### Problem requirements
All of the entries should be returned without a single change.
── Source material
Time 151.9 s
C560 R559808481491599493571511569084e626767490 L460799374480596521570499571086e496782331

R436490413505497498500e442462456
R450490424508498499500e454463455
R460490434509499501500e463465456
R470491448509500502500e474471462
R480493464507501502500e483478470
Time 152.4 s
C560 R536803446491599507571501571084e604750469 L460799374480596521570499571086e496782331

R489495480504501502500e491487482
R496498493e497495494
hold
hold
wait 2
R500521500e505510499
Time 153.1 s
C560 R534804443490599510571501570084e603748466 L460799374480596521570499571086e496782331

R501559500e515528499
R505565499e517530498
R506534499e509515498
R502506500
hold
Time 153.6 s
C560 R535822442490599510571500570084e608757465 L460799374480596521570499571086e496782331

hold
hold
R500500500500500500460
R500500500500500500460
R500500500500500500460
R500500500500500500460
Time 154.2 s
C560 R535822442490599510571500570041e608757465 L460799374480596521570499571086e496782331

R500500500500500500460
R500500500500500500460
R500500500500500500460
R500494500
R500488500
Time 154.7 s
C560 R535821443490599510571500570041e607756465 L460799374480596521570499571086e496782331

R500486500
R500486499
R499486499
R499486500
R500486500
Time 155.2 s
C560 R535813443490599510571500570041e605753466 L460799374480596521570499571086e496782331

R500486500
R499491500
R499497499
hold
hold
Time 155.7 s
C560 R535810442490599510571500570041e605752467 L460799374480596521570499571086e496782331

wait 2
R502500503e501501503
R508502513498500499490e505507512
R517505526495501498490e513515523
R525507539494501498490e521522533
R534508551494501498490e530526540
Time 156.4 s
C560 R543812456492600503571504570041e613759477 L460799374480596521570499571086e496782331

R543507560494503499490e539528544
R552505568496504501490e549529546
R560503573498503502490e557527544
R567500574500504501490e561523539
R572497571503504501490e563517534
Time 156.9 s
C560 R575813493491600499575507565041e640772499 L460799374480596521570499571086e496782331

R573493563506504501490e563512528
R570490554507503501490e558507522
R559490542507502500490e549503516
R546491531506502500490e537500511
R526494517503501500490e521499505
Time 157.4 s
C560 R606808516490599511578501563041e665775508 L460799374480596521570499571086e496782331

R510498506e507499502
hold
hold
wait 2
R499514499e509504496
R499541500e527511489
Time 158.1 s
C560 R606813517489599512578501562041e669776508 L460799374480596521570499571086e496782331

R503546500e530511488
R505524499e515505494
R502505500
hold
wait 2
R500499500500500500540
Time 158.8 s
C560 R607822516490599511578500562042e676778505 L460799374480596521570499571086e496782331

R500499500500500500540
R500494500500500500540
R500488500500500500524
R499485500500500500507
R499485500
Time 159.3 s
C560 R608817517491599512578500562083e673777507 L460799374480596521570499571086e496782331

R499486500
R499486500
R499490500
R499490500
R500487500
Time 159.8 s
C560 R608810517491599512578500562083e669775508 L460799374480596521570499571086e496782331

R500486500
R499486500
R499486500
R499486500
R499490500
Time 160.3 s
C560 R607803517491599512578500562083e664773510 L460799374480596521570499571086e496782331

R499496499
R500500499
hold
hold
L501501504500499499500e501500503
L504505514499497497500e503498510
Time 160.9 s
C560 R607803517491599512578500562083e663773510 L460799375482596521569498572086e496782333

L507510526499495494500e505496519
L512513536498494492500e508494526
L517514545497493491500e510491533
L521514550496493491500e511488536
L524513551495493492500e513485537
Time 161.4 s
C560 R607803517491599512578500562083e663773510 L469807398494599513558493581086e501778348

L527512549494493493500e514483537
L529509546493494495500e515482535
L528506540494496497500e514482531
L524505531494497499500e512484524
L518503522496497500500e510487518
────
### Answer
Time 151.9 s
C560 R559808481491599493571511569084e626767490 L460799374480596521570499571086e496782331

R436490413505497498500e442462456
R450490424508498499500e454463455
R460490434509499501500e463465456
R470491448509500502500e474471462
R480493464507501502500e483478470
Time 152.4 s
C560 R536803446491599507571501571084e604750469 L460799374480596521570499571086e496782331

R489495480504501502500e491487482
R496498493e497495494
hold
hold
wait 2
R500521500e505510499
Time 153.1 s
C560 R534804443490599510571501570084e603748466 L460799374480596521570499571086e496782331

R501559500e515528499
R505565499e517530498
R506534499e509515498
R502506500
hold
Time 153.6 s
C560 R535822442490599510571500570084e608757465 L460799374480596521570499571086e496782331

hold
hold
R500500500500500500460
R500500500500500500460
R500500500500500500460
R500500500500500500460
Time 154.2 s
C560 R535822442490599510571500570041e608757465 L460799374480596521570499571086e496782331

R500500500500500500460
R500500500500500500460
R500500500500500500460
R500494500
R500488500
Time 154.7 s
C560 R535821443490599510571500570041e607756465 L460799374480596521570499571086e496782331

R500486500
R500486499
R499486499
R499486500
R500486500
Time 155.2 s
C560 R535813443490599510571500570041e605753466 L460799374480596521570499571086e496782331

R500486500
R499491500
R499497499
hold
hold
Time 155.7 s
C560 R535810442490599510571500570041e605752467 L460799374480596521570499571086e496782331

wait 2
R502500503e501501503
R508502513498500499490e505507512
R517505526495501498490e513515523
R525507539494501498490e521522533
R534508551494501498490e530526540
Time 156.4 s
C560 R543812456492600503571504570041e613759477 L460799374480596521570499571086e496782331

R543507560494503499490e539528544
R552505568496504501490e549529546
R560503573498503502490e557527544
R567500574500504501490e561523539
R572497571503504501490e563517534
Time 156.9 s
C560 R575813493491600499575507565041e640772499 L460799374480596521570499571086e496782331

R573493563506504501490e563512528
R570490554507503501490e558507522
R559490542507502500490e549503516
R546491531506502500490e537500511
R526494517503501500490e521499505
Time 157.4 s
C560 R606808516490599511578501563041e665775508 L460799374480596521570499571086e496782331

R510498506e507499502
hold
hold
wait 2
R499514499e509504496
R499541500e527511489
Time 158.1 s
C560 R606813517489599512578501562041e669776508 L460799374480596521570499571086e496782331

R503546500e530511488
R505524499e515505494
R502505500
hold
wait 2
R500499500500500500540
Time 158.8 s
C560 R607822516490599511578500562042e676778505 L460799374480596521570499571086e496782331

R500499500500500500540
R500494500500500500540
R500488500500500500524
R499485500500500500507
R499485500
Time 159.3 s
C560 R608817517491599512578500562083e673777507 L460799374480596521570499571086e496782331

R499486500
R499486500
R499490500
R499490500
R500487500
Time 159.8 s
C560 R608810517491599512578500562083e669775508 L460799374480596521570499571086e496782331

R500486500
R499486500
R499486500
R499486500
R499490500
Time 160.3 s
C560 R607803517491599512578500562083e664773510 L460799374480596521570499571086e496782331

R499496499
R500500499
hold
hold
L501501504500499499500e501500503
L504505514499497497500e503498510
Time 160.9 s
C560 R607803517491599512578500562083e663773510 L460799375482596521569498572086e496782333

L507510526499495494500e505496519
L512513536498494492500e508494526
L517514545497493491500e510491533
L521514550496493491500e511488536
L524513551495493492500e513485537
Time 161.4 s
C560 R607803517491599512578500562083e663773510 L469807398494599513558493581086e501778348

L527512549494493493500e514483537
L529509546493494495500e515482535
L528506540494496497500e514482531
L524505531494497499500e512484524
L518503522496497500500e510487518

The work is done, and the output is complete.